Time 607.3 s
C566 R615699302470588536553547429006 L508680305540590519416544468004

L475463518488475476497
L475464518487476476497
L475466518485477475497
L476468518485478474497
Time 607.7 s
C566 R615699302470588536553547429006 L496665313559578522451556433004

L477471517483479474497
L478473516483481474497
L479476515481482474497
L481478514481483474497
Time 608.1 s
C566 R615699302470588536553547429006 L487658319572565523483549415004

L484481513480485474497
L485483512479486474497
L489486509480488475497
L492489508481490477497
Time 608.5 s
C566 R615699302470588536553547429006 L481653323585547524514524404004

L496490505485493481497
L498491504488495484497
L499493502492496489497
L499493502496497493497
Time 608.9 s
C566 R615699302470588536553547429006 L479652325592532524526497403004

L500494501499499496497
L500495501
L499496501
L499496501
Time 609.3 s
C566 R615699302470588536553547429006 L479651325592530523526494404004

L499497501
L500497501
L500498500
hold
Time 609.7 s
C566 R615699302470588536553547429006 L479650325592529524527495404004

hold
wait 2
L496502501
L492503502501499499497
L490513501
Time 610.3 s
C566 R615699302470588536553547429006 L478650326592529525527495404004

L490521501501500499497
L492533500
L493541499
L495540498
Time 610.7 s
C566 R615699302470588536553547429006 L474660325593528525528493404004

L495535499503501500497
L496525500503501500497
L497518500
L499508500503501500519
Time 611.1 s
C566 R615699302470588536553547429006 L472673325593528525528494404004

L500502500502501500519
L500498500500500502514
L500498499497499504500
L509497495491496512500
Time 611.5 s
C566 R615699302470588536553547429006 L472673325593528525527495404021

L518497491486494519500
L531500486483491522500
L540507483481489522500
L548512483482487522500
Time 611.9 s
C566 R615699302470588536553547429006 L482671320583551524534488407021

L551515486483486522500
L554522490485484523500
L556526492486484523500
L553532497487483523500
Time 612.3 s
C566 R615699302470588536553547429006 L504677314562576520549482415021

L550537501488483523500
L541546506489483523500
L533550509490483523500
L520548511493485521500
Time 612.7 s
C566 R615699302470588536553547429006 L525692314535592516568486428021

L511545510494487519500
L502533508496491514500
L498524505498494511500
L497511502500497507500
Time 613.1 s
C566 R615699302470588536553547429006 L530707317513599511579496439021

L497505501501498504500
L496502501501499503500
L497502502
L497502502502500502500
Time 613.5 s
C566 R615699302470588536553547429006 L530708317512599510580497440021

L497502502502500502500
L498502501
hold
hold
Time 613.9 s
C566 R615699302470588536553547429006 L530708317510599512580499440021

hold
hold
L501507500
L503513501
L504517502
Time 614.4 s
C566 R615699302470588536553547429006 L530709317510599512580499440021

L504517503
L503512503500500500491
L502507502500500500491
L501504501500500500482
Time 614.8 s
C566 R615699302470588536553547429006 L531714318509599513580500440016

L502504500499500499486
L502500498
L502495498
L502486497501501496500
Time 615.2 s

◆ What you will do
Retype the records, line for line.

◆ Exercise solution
Time 607.3 s
C566 R615699302470588536553547429006 L508680305540590519416544468004

L475463518488475476497
L475464518487476476497
L475466518485477475497
L476468518485478474497
Time 607.7 s
C566 R615699302470588536553547429006 L496665313559578522451556433004

L477471517483479474497
L478473516483481474497
L479476515481482474497
L481478514481483474497
Time 608.1 s
C566 R615699302470588536553547429006 L487658319572565523483549415004

L484481513480485474497
L485483512479486474497
L489486509480488475497
L492489508481490477497
Time 608.5 s
C566 R615699302470588536553547429006 L481653323585547524514524404004

L496490505485493481497
L498491504488495484497
L499493502492496489497
L499493502496497493497
Time 608.9 s
C566 R615699302470588536553547429006 L479652325592532524526497403004

L500494501499499496497
L500495501
L499496501
L499496501
Time 609.3 s
C566 R615699302470588536553547429006 L479651325592530523526494404004

L499497501
L500497501
L500498500
hold
Time 609.7 s
C566 R615699302470588536553547429006 L479650325592529524527495404004

hold
wait 2
L496502501
L492503502501499499497
L490513501
Time 610.3 s
C566 R615699302470588536553547429006 L478650326592529525527495404004

L490521501501500499497
L492533500
L493541499
L495540498
Time 610.7 s
C566 R615699302470588536553547429006 L474660325593528525528493404004

L495535499503501500497
L496525500503501500497
L497518500
L499508500503501500519
Time 611.1 s
C566 R615699302470588536553547429006 L472673325593528525528494404004

L500502500502501500519
L500498500500500502514
L500498499497499504500
L509497495491496512500
Time 611.5 s
C566 R615699302470588536553547429006 L472673325593528525527495404021

L518497491486494519500
L531500486483491522500
L540507483481489522500
L548512483482487522500
Time 611.9 s
C566 R615699302470588536553547429006 L482671320583551524534488407021

L551515486483486522500
L554522490485484523500
L556526492486484523500
L553532497487483523500
Time 612.3 s
C566 R615699302470588536553547429006 L504677314562576520549482415021

L550537501488483523500
L541546506489483523500
L533550509490483523500
L520548511493485521500
Time 612.7 s
C566 R615699302470588536553547429006 L525692314535592516568486428021

L511545510494487519500
L502533508496491514500
L498524505498494511500
L497511502500497507500
Time 613.1 s
C566 R615699302470588536553547429006 L530707317513599511579496439021

L497505501501498504500
L496502501501499503500
L497502502
L497502502502500502500
Time 613.5 s
C566 R615699302470588536553547429006 L530708317512599510580497440021

L497502502502500502500
L498502501
hold
hold
Time 613.9 s
C566 R615699302470588536553547429006 L530708317510599512580499440021

hold
hold
L501507500
L503513501
L504517502
Time 614.4 s
C566 R615699302470588536553547429006 L530709317510599512580499440021

L504517503
L503512503500500500491
L502507502500500500491
L501504501500500500482
Time 614.8 s
C566 R615699302470588536553547429006 L531714318509599513580500440016

L502504500499500499486
L502500498
L502495498
L502486497501501496500
Time 615.2 s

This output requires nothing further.